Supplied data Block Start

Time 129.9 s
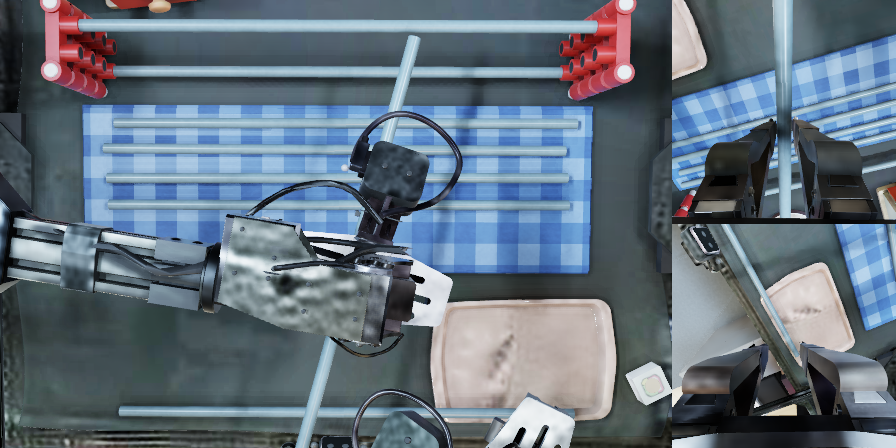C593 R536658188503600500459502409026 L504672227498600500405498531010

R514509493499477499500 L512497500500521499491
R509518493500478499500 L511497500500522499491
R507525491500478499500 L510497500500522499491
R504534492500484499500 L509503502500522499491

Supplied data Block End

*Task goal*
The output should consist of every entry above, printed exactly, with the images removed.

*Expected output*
Time 129.9 s
C593 R536658188503600500459502409026 L504672227498600500405498531010

R514509493499477499500 L512497500500521499491
R509518493500478499500 L511497500500522499491
R507525491500478499500 L510497500500522499491
R504534492500484499500 L509503502500522499491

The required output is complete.